Padre e hijo se quedaron callados mientras caminaban tranquilamente juntos, disfrutando de aquella preciosa puesta de sol, seguidos de un grupo de caballeros de la Guardia Real que iban, lo mismo que ambos, a pie y a cierta distancia.

—Estoy esperando tu respuesta, hijo —dijo el rey cuando veía que el silencio de su primogénito se alargaba.

—Pues, padre, parece que su majestad me ha oído más de una vez aprobar la propuesta de mi madre.

—Ya, lo sé, pero no es lo mismo. Aquello lo hiciste en medio de conversaciones informales llenas de risas y de comentarios jocosos, de los cuales no podemos extraer una respuesta clara. Ahora te estoy pidiendo una respuesta sincera y formal.
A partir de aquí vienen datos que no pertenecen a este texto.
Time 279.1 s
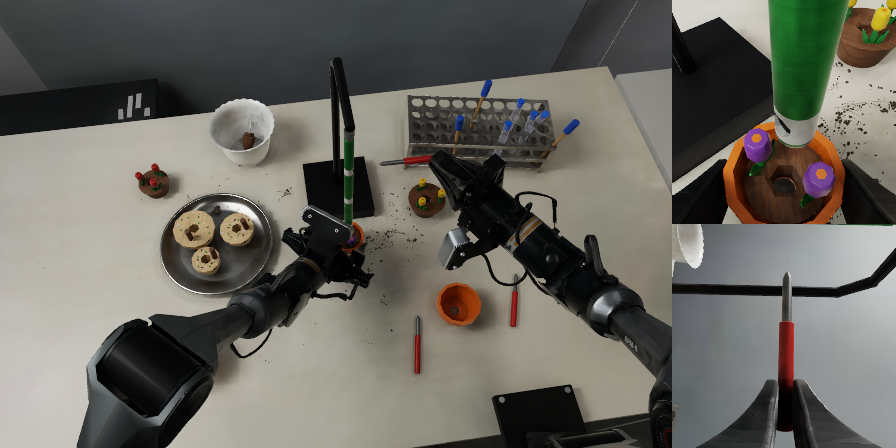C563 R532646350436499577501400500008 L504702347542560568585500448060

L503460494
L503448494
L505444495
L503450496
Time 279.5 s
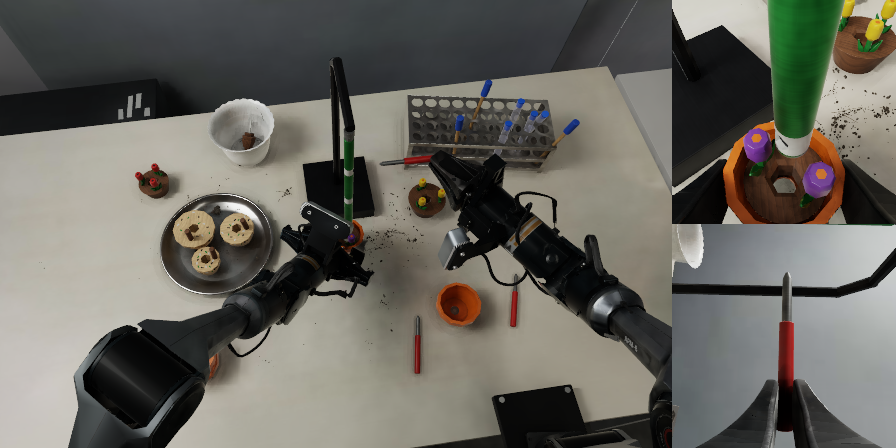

Torán se detuvo y se giró hacia su padre, quien, a la vez, se quedó quieto en su sitio, atento a lo que le iba a decir su hijo.

—Sí, padre. Creo que podéis pedir la mano de esa princesa, y yo mismo os acompañaré, si me lo permites.

—¡Me alegro, hijo! —exclamó el sultán muy satisfecho y cogiendo a su hijo por ambos hombros, mirándole a los ojos con una amplia sonrisa, para, acto seguido, estrecharle contra su pecho dándole sonoras palmadas en la espalda, a lo que el hijo respondía abrazando a su padre, al que tanto quería y admiraba.

—Ahora que vas a estar un período de tiempo en Dahab, junto a tu tropa, vas a tener la excelente oportunidad de conocer a la familia real de Qanunistán, estrechar lazos con ellos, conocer a tu futura novia y acercarte a ella. Ellos seguramente te van a instalar en uno de los palacetes adyacentes al Palacio Real, con lo cual vas a tener un trato diario con ellos, tanto como tú quieras.

—Estoy seguro que todo irá bien, padre, con nuestros amigos en Dahab.

—Pero espero que todo esto no te distraiga de tus obligaciones militares, aunque podrás depender en buena parte del tiempo de tu lugarteniente, el noble, Murad Thakur, con el que espero que te lleves bien y le trates con el respeto que se merece.

—Claro, claro, padre —se apresuró Torán a interrumpir a su padre, como presintiendo lo que este le iba a decir a continuación.

—Hijo. Escúchame bien, por favor —dijo el sultán con tono desesperado, como harto ya de repetir lo mismo a oídos de Torán, sin resultado—. Te recuerdo, por enésima vez, que tus modales hoscos has de suavizarlos lo máximo posible en tu trato con tu tropa y con tus lugartenientes, especialmente, repito, con Murad Thakur, pues él no tolerará ningún desprecio de tu parte y creo que tu misión en Dahab puede fracasar si te enfrentas a él.

—Descuida, padre, tomaré en cuenta tus consejos. El éxito de mi misión en Dahab es para mí un asunto vital que no puedo, bajo ninguna circunstancia, poner en riesgo.

—Hijo, por Dios, aprende a sonreír ante tus caballeros y tus soldados, así ganarás su amistad y su lealtad, que necesitas tanto. Fruncir el ceño y tratar ariscamente a todo el mundo no te trae más que la ruina, hijo. Además, recuerda que las sonrisas forman parte de nuestras creencias, se equiparan a dar limosna, y que yo sepa, tú eres generoso en cuestión de limosnas, así que no seas tan parco en sonrisas.